In the wake of the humanitarian tragedy unfolding in Syria and elsewhere, a British design engineer who developed a mobile method to manage waste believes it’s now a life-line to growing numbers of refugee camps.
Design engineer, Andy Ive originally created the mobile recycling facility for the remotest desert locations of the Sahara, where make-shift camps sprang up around the oil and construction industry. Instructed to bury waste material in the sand, Ive instead invented a unit to minimise environmental impact.
Like those sites, the refugee camps are often hastily constructed, ill equipped, have limited resources, and are damaging to the surrounding sensitive eco systems.
Failure to recycle the vast waste being generated he says, potentially poses significant health and environmental consequences in the future.
Housed in a standard shipping container, Ive’s facilities are said to be easily transported and robust for any location, from the harshest of deserts to the coldest of climates.
Turning plastic water bottles into reusable bricks, the self-powered mobile recycling facility comes complete with the necessary equipment for segregation, compacting and recycling mixed waste at source.
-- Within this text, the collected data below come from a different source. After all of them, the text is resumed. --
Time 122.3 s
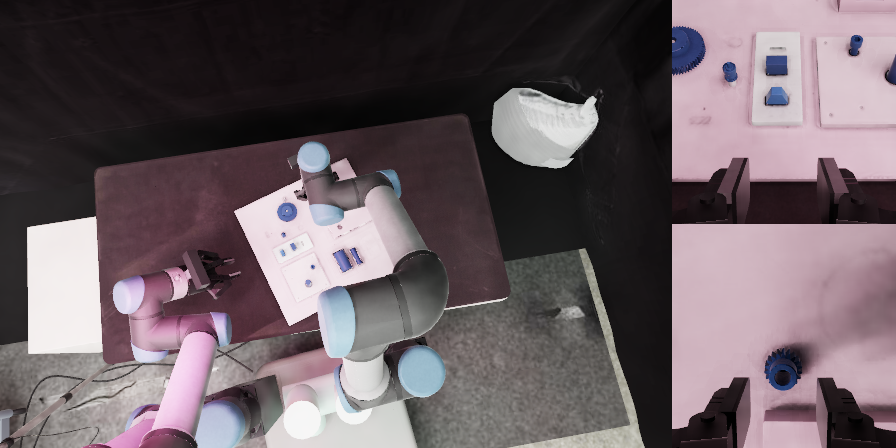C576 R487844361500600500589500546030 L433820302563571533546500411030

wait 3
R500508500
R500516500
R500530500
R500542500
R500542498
With wars and persecution worsening the refugee crisis, we now have displaced more people than at any time since the UN High Commission for Refugee’s records began. It now stands at 65.3 million people (a tally greater than the population of the UK, Australia and New Zealand combined), with 34,000 displaced every day.
Ive is offering expertise and trying to urge governments, UN agencies and NGOs to utilise practical and economical solutions for effective humanitarian waste management in the camps.
He believes adopting such mobile technology could immediately reduce the impact of poor sanitation and significantly improve living conditions in the camps as well as benefitting the environment in the longer term.
“Internationally, refugee management appears to have largely overlooked the potential of recycling and waste on make-shift sites, be that as a result of natural disasters or, as we are sadly witnessing every day, forced displacement worldwide through wars and persecution,” said Ives.
“For decades there has been an overwhelming response to the more immediate threats of hunger and disease, with much less focus on the strain and long term damage caused to fragile eco-systems too. With many millions of refugees, we are now failing to address the impact that inadequate waste management could have on health and the environment,” added the designer.
Keen to provide both environmental and humanitarian assistance, Ive has partnered with the Disaster Management Centre at Bournemouth University, to try to promote the importance of waste management and the use of practical, clean technologies in emergency situations to multiple agencies.
He hopes to strengthen a more global and mainstream approach to the environmental impact of response and recovery.
Whilst the prodigious scale and distribution of refugee populations is creating increasingly complex environmental impacts on land, as well as local resource degradation, Ive believes that in addition to environmental benefits the MRF facility can also increase morale in refugee camps, as plastic bottles become reusable building materials.
First Hand Experience
Ive said that he has witnessed camps first-hand, travelling to Syria with the UN in an advisory capacity, and understands that waste management poses significant challenges, but with no sign of the global problems abating he is firmly committed to promoting the benefits of a mobile recycling facility to multiple emergency agencies.
“Amid the plight of people struggling to survive in the wake of chaos, carnage and harrowing conditions, it makes practical and humanitarian sense to provide this simple infrastructure which can also restore some feeling of self-sufficiency and community in using the recycled bricks for temporary building,” he concluded.